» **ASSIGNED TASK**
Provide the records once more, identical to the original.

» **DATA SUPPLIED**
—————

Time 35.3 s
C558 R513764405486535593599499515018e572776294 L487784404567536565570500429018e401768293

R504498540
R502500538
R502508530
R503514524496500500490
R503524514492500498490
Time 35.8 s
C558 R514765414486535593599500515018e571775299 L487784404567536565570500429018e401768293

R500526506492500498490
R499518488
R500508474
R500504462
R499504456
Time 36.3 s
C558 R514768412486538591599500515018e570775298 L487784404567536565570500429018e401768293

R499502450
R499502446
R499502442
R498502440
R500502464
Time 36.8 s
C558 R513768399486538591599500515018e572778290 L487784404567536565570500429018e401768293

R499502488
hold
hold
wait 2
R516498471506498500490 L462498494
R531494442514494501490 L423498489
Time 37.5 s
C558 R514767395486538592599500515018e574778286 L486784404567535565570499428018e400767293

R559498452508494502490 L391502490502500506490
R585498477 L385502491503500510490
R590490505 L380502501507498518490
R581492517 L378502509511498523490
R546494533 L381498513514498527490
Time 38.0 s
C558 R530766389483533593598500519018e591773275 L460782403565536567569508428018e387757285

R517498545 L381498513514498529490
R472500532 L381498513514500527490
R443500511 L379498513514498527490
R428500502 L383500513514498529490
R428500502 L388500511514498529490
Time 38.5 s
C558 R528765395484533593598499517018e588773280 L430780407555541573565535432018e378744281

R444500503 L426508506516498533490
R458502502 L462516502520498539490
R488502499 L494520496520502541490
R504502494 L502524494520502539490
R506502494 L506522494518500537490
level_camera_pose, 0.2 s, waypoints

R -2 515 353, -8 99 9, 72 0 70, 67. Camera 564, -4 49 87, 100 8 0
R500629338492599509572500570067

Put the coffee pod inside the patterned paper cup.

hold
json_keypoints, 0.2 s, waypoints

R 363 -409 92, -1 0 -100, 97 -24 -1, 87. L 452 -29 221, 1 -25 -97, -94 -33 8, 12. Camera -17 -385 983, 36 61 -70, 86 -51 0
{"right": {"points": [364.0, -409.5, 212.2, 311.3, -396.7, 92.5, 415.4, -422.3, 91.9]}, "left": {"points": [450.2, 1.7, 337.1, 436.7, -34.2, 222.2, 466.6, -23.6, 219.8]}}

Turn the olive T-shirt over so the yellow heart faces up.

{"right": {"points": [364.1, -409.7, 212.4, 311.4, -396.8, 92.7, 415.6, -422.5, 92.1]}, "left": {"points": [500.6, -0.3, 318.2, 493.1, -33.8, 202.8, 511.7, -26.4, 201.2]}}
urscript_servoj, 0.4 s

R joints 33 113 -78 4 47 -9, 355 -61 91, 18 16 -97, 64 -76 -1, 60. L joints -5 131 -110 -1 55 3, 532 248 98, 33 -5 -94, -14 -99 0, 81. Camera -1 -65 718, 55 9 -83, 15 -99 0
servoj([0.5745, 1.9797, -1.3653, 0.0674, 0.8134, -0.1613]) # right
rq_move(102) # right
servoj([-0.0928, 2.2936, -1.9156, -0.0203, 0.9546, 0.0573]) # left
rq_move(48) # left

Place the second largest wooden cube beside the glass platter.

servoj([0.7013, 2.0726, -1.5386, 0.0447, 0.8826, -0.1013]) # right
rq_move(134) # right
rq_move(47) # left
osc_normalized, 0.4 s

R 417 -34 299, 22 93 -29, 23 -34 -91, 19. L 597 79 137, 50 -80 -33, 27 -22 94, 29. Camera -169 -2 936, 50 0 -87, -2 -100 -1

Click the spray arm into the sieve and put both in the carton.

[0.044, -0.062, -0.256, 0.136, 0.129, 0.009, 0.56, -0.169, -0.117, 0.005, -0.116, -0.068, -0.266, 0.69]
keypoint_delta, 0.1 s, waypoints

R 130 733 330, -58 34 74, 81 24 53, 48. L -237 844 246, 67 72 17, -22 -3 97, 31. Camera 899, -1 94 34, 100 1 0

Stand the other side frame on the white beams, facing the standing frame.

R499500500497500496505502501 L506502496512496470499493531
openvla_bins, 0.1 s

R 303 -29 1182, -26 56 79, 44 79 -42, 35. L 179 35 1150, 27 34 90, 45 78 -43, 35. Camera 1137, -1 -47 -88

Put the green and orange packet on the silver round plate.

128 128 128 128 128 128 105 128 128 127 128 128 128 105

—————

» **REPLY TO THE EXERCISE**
Time 35.3 s
C558 R513764405486535593599499515018e572776294 L487784404567536565570500429018e401768293

R504498540
R502500538
R502508530
R503514524496500500490
R503524514492500498490
Time 35.8 s
C558 R514765414486535593599500515018e571775299 L487784404567536565570500429018e401768293

R500526506492500498490
R499518488
R500508474
R500504462
R499504456
Time 36.3 s
C558 R514768412486538591599500515018e570775298 L487784404567536565570500429018e401768293

R499502450
R499502446
R499502442
R498502440
R500502464
Time 36.8 s
C558 R513768399486538591599500515018e572778290 L487784404567536565570500429018e401768293

R499502488
hold
hold
wait 2
R516498471506498500490 L462498494
R531494442514494501490 L423498489
Time 37.5 s
C558 R514767395486538592599500515018e574778286 L486784404567535565570499428018e400767293

R559498452508494502490 L391502490502500506490
R585498477 L385502491503500510490
R590490505 L380502501507498518490
R581492517 L378502509511498523490
R546494533 L381498513514498527490
Time 38.0 s
C558 R530766389483533593598500519018e591773275 L460782403565536567569508428018e387757285

R517498545 L381498513514498529490
R472500532 L381498513514500527490
R443500511 L379498513514498527490
R428500502 L383500513514498529490
R428500502 L388500511514498529490
Time 38.5 s
C558 R528765395484533593598499517018e588773280 L430780407555541573565535432018e378744281

R444500503 L426508506516498533490
R458502502 L462516502520498539490
R488502499 L494520496520502541490
R504502494 L502524494520502539490
R506502494 L506522494518500537490
level_camera_pose, 0.2 s, waypoints

R -2 515 353, -8 99 9, 72 0 70, 67. Camera 564, -4 49 87, 100 8 0
R500629338492599509572500570067

Put the coffee pod inside the patterned paper cup.

hold
json_keypoints, 0.2 s, waypoints

R 363 -409 92, -1 0 -100, 97 -24 -1, 87. L 452 -29 221, 1 -25 -97, -94 -33 8, 12. Camera -17 -385 983, 36 61 -70, 86 -51 0
{"right": {"points": [364.0, -409.5, 212.2, 311.3, -396.7, 92.5, 415.4, -422.3, 91.9]}, "left": {"points": [450.2, 1.7, 337.1, 436.7, -34.2, 222.2, 466.6, -23.6, 219.8]}}

Turn the olive T-shirt over so the yellow heart faces up.

{"right": {"points": [364.1, -409.7, 212.4, 311.4, -396.8, 92.7, 415.6, -422.5, 92.1]}, "left": {"points": [500.6, -0.3, 318.2, 493.1, -33.8, 202.8, 511.7, -26.4, 201.2]}}
urscript_servoj, 0.4 s

R joints 33 113 -78 4 47 -9, 355 -61 91, 18 16 -97, 64 -76 -1, 60. L joints -5 131 -110 -1 55 3, 532 248 98, 33 -5 -94, -14 -99 0, 81. Camera -1 -65 718, 55 9 -83, 15 -99 0
servoj([0.5745, 1.9797, -1.3653, 0.0674, 0.8134, -0.1613]) # right
rq_move(102) # right
servoj([-0.0928, 2.2936, -1.9156, -0.0203, 0.9546, 0.0573]) # left
rq_move(48) # left

Place the second largest wooden cube beside the glass platter.

servoj([0.7013, 2.0726, -1.5386, 0.0447, 0.8826, -0.1013]) # right
rq_move(134) # right
rq_move(47) # left
osc_normalized, 0.4 s

R 417 -34 299, 22 93 -29, 23 -34 -91, 19. L 597 79 137, 50 -80 -33, 27 -22 94, 29. Camera -169 -2 936, 50 0 -87, -2 -100 -1

Click the spray arm into the sieve and put both in the carton.

[0.044, -0.062, -0.256, 0.136, 0.129, 0.009, 0.56, -0.169, -0.117, 0.005, -0.116, -0.068, -0.266, 0.69]
keypoint_delta, 0.1 s, waypoints

R 130 733 330, -58 34 74, 81 24 53, 48. L -237 844 246, 67 72 17, -22 -3 97, 31. Camera 899, -1 94 34, 100 1 0

Stand the other side frame on the white beams, facing the standing frame.

R499500500497500496505502501 L506502496512496470499493531
openvla_bins, 0.1 s

R 303 -29 1182, -26 56 79, 44 79 -42, 35. L 179 35 1150, 27 34 90, 45 78 -43, 35. Camera 1137, -1 -47 -88

Put the green and orange packet on the silver round plate.

128 128 128 128 128 128 105 128 128 127 128 128 128 105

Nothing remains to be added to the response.